Many clinics also record actual client meetings for purposes of supervision and reflection. With written permission from the client, Professor Lora records and reviews the student’s first interview and then spends time with the student reflecting on their performance. Of prime importance is whether the student showed the client dignity and respect by listening to the client’s story without interruption. As Professor Gellhorn points out in their article, doing this well is perhaps the most efficient way to obtain the detailed factual nuance you need to effectively advocate for your client.
The students may then watch their recording and draft a reflective memo to discuss areas of strength and improvement. Many students express sincere appreciation for the opportunity to learn interviewing skills in this setting. One third-year law student recently commented, ‘I can’t believe I almost graduated law school without learning how to interview a client!’

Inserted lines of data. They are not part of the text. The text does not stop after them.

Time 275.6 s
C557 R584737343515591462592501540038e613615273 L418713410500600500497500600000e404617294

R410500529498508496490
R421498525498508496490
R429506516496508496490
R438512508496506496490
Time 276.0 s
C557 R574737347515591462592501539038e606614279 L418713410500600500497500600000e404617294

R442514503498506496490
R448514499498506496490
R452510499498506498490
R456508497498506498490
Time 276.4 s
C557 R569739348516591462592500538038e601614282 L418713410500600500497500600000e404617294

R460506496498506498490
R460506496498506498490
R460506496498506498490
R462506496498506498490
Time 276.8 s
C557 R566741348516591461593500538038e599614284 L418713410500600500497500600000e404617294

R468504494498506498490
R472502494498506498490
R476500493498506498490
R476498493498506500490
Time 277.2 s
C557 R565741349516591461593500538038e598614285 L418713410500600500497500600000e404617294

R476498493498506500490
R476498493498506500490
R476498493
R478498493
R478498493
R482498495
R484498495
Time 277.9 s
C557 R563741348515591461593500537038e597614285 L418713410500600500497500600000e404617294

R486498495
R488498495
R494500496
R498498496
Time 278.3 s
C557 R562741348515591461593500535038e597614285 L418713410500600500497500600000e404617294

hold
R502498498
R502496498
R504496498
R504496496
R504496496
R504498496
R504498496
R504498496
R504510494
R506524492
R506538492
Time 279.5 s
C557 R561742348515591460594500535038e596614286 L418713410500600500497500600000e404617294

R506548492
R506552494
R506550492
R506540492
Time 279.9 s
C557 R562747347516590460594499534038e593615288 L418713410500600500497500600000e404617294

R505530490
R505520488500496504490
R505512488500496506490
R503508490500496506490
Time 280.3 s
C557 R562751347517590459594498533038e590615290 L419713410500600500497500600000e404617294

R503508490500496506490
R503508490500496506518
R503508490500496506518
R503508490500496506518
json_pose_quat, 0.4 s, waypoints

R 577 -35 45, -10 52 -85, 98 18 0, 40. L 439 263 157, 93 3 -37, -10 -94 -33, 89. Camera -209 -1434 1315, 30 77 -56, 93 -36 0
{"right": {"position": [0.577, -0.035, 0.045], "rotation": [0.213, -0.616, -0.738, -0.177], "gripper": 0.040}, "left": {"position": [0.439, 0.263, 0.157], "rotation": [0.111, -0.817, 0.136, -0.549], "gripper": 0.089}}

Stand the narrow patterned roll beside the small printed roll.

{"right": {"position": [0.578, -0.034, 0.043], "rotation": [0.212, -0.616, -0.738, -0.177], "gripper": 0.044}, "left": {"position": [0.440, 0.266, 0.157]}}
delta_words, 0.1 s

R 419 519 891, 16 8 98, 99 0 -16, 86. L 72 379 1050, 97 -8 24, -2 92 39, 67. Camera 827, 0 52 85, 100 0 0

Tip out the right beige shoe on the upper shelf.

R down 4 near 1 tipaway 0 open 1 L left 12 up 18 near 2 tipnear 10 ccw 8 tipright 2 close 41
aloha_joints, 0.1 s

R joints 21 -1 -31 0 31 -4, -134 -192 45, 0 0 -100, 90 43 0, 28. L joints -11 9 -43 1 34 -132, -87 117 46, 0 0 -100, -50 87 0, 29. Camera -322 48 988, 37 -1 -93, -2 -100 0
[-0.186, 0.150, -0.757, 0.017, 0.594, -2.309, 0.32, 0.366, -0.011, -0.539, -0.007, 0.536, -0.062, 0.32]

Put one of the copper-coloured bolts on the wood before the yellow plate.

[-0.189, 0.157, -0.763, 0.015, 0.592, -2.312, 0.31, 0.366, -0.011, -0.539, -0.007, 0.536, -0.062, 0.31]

2. Fact and legal investigation
Once students have effectively interviewed their client and obtained the necessary opening paperwork and authorisations, students must then develop a plan for fact investigation. More directive professors may have developed the use of a proof chart to help students organise what they need to prove, that is, the elements of the case, and what evidence they have or need to obtain to prove that fact.
Students may be required to draft legal memoranda for the file in the event legal issues arise. Mind mapping sessions during the case review meeting can be an effective tool for fleshing out potential avenues for fact investigation. Often, obtaining the right piece of evidence will require that students obtain the appropriate authorisations, such as a medical release, or an agency power of attorney. Students will also identify and communicate with witnesses. Some students seem reluctant to call witnesses, but we find that providing students with encouragement and the opportunity to practise helps students find the courage. We speculate that the reluctance to pick up the phone may have to do with the generational transition from voice to text communications.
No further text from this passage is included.